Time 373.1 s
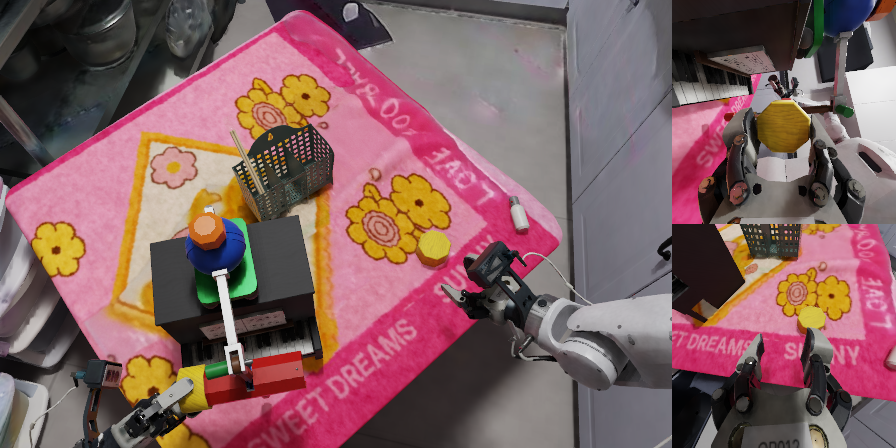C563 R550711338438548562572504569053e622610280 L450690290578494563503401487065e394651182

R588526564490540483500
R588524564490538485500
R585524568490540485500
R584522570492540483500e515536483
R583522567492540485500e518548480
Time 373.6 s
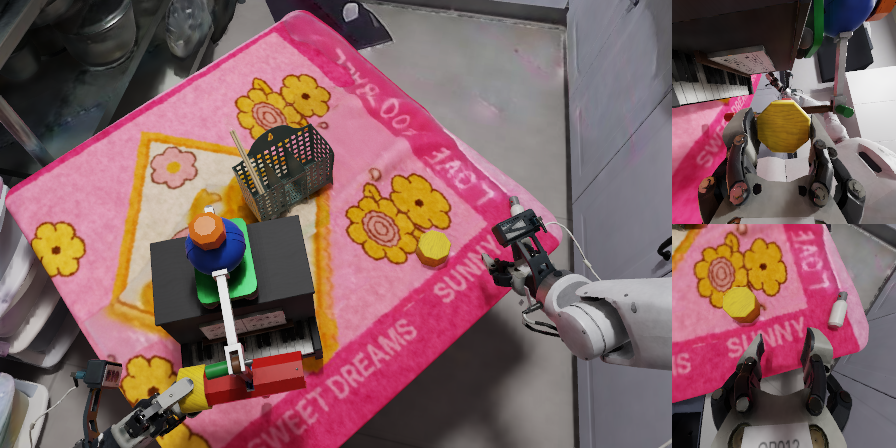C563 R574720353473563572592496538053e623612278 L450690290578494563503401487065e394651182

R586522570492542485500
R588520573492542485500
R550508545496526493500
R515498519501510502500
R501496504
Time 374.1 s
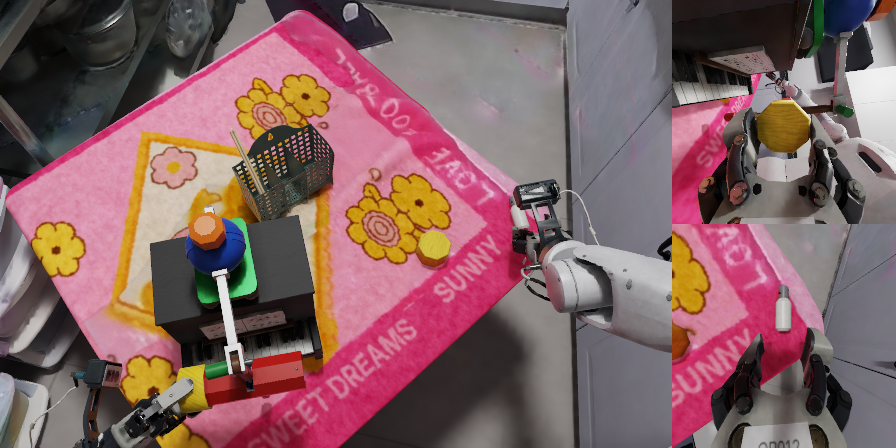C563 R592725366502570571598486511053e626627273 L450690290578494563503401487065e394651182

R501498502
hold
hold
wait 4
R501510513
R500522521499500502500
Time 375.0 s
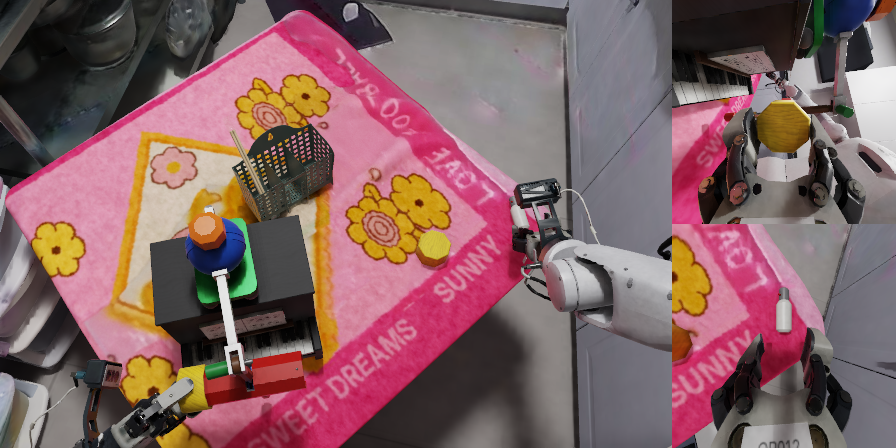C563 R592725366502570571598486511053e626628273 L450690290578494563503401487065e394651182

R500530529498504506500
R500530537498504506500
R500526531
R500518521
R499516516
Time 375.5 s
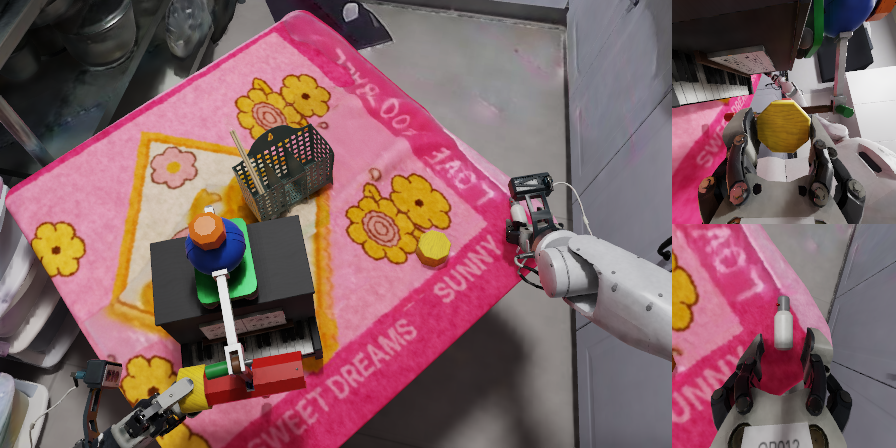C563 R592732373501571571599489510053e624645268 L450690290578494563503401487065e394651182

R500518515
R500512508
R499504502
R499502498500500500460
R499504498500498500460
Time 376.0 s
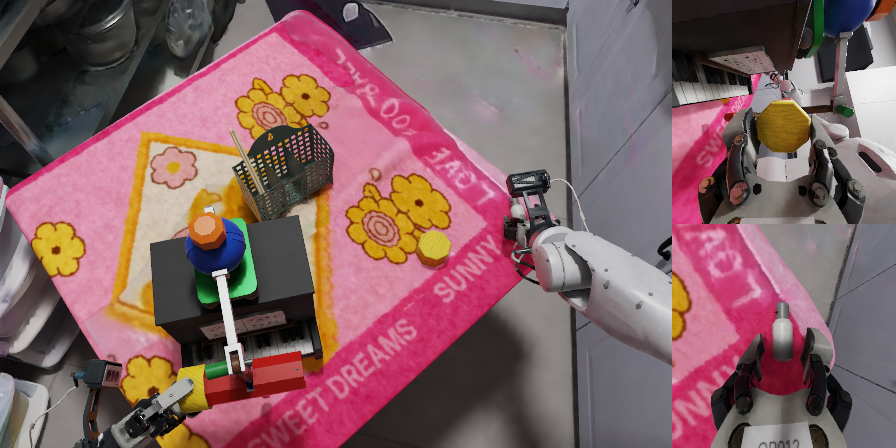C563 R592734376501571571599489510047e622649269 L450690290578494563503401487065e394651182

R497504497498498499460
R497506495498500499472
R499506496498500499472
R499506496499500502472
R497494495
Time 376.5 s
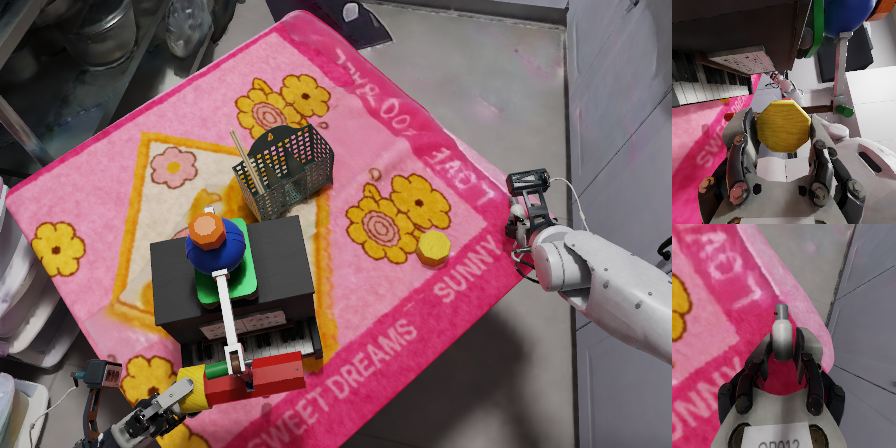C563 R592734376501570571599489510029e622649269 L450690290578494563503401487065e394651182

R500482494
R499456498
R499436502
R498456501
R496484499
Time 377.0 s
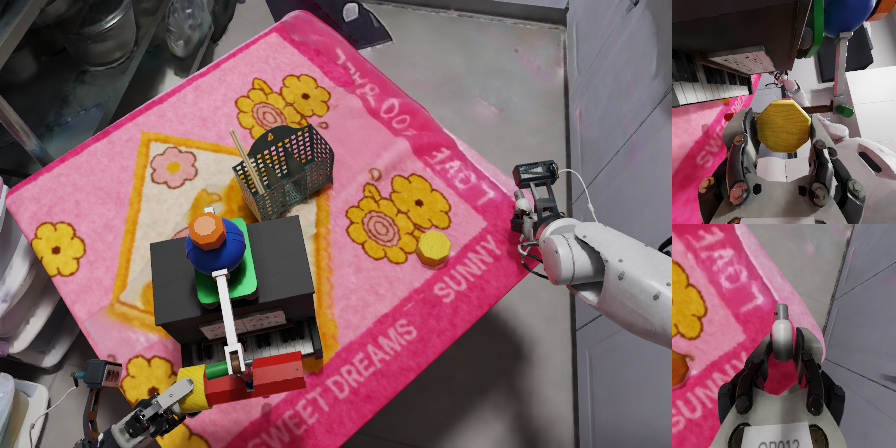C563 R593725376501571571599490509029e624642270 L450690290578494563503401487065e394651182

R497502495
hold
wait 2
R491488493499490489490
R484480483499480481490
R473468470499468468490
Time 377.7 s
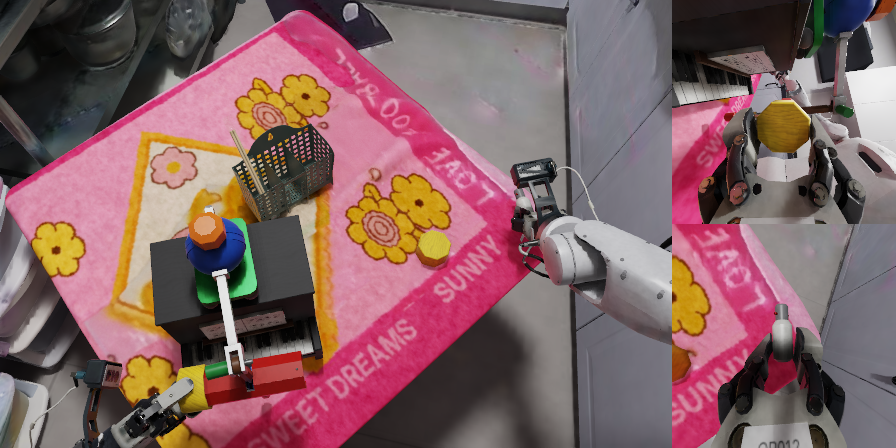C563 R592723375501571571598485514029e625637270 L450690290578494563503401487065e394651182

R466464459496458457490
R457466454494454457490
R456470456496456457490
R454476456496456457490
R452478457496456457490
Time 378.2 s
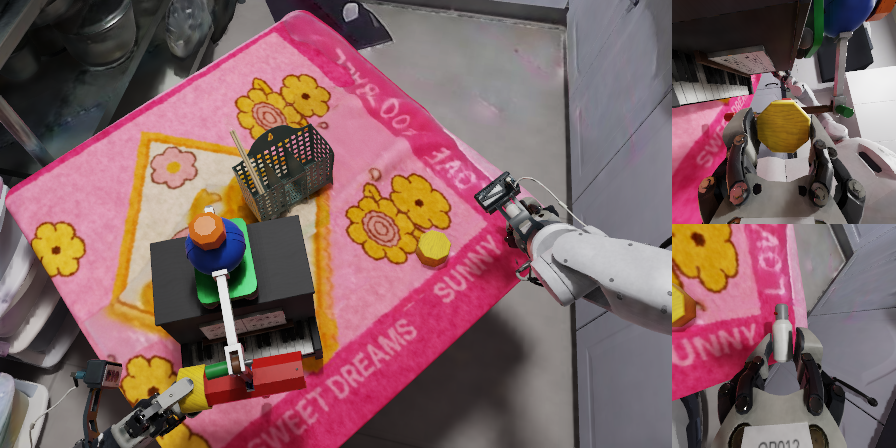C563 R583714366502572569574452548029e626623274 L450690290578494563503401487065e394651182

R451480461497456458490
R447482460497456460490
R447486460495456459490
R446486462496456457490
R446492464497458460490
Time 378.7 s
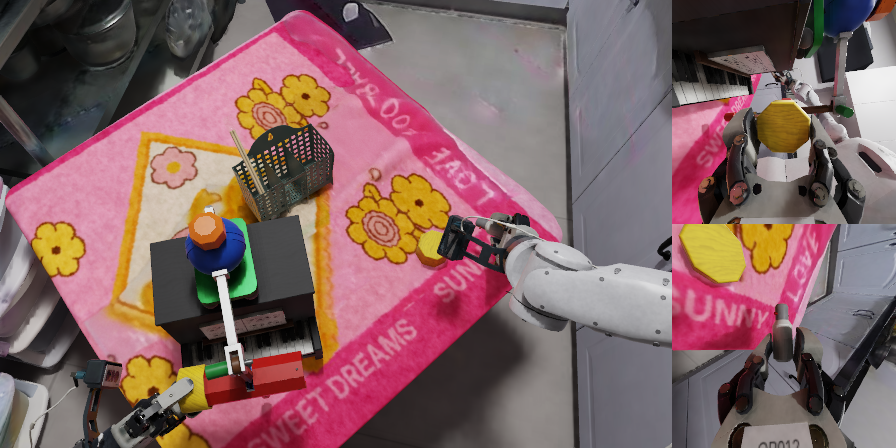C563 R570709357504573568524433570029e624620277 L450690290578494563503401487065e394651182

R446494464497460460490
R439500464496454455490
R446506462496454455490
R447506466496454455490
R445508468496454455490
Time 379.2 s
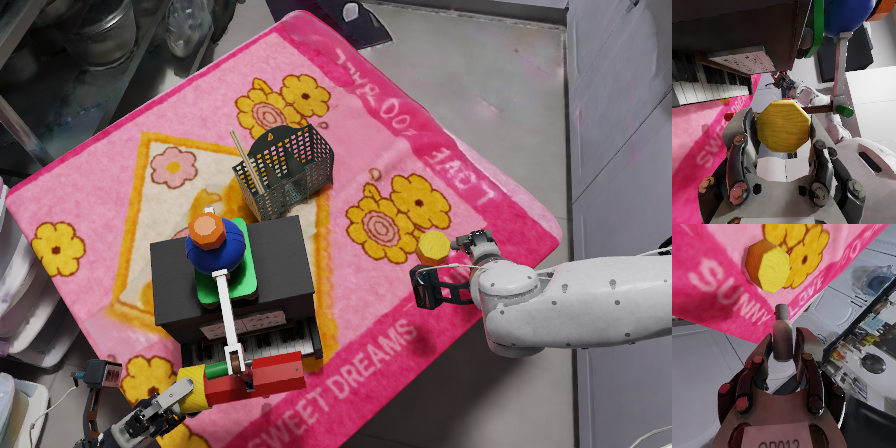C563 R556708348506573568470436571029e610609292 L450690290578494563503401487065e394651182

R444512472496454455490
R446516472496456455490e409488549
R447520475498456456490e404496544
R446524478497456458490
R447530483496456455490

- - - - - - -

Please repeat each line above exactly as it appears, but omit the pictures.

Time 373.1 s
C563 R550711338438548562572504569053e622610280 L450690290578494563503401487065e394651182

R588526564490540483500
R588524564490538485500
R585524568490540485500
R584522570492540483500e515536483
R583522567492540485500e518548480
Time 373.6 s
C563 R574720353473563572592496538053e623612278 L450690290578494563503401487065e394651182

R586522570492542485500
R588520573492542485500
R550508545496526493500
R515498519501510502500
R501496504
Time 374.1 s
C563 R592725366502570571598486511053e626627273 L450690290578494563503401487065e394651182

R501498502
hold
hold
wait 4
R501510513
R500522521499500502500
Time 375.0 s
C563 R592725366502570571598486511053e626628273 L450690290578494563503401487065e394651182

R500530529498504506500
R500530537498504506500
R500526531
R500518521
R499516516
Time 375.5 s
C563 R592732373501571571599489510053e624645268 L450690290578494563503401487065e394651182

R500518515
R500512508
R499504502
R499502498500500500460
R499504498500498500460
Time 376.0 s
C563 R592734376501571571599489510047e622649269 L450690290578494563503401487065e394651182

R497504497498498499460
R497506495498500499472
R499506496498500499472
R499506496499500502472
R497494495
Time 376.5 s
C563 R592734376501570571599489510029e622649269 L450690290578494563503401487065e394651182

R500482494
R499456498
R499436502
R498456501
R496484499
Time 377.0 s
C563 R593725376501571571599490509029e624642270 L450690290578494563503401487065e394651182

R497502495
hold
wait 2
R491488493499490489490
R484480483499480481490
R473468470499468468490
Time 377.7 s
C563 R592723375501571571598485514029e625637270 L450690290578494563503401487065e394651182

R466464459496458457490
R457466454494454457490
R456470456496456457490
R454476456496456457490
R452478457496456457490
Time 378.2 s
C563 R583714366502572569574452548029e626623274 L450690290578494563503401487065e394651182

R451480461497456458490
R447482460497456460490
R447486460495456459490
R446486462496456457490
R446492464497458460490
Time 378.7 s
C563 R570709357504573568524433570029e624620277 L450690290578494563503401487065e394651182

R446494464497460460490
R439500464496454455490
R446506462496454455490
R447506466496454455490
R445508468496454455490
Time 379.2 s
C563 R556708348506573568470436571029e610609292 L450690290578494563503401487065e394651182

R444512472496454455490
R446516472496456455490e409488549
R447520475498456456490e404496544
R446524478497456458490
R447530483496456455490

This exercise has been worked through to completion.